Anyway, these are some of my thoughts.
This has been an interesting experience, I have learned a lot.
February 26th, 2010 @ 2:51 pm
Something didn’t sit right with me in the statement that breast cancer and AIDS have “similar death rates”, so I looked around a bit.
Google for “breast cancer mortality rate”: breast cancer has a 5-year survival rate of around 80-90%, and estimates of 10- and 20-year survival rates seem to be around 75% and 65%, respectively.

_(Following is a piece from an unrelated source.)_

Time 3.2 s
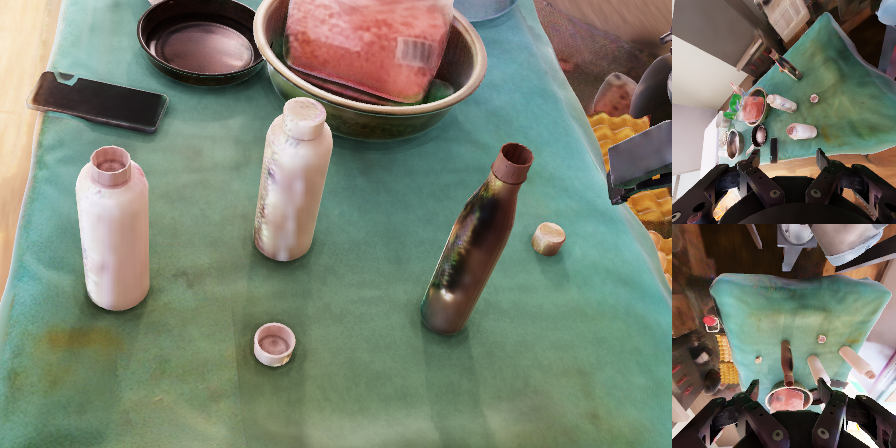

Google for “HIV/AIDS mortality rate”: in the absence of treatment, median survival is 8-13 years post-infection, but with HAART long-term survival rates may be as high as 90%, where “long term” seems to imply a similar life expectancy to the uninfected population (although I guess that drug side-effects would cut into that prognosis pretty hard).
All in all, for an acknowledged apples-to-oranges comparison, it turns out that brca and HIV/AIDS really do have broadly similar death rates. I think it just “felt wrong” because of the point you make about lifelong Rx for HIV/AIDS, compared to intermittent chemo/radio for cancer.
It’s a useful contrast: no one blames you for getting breast cancer, or wants to know how you got it before they decide whether you deserve treatment!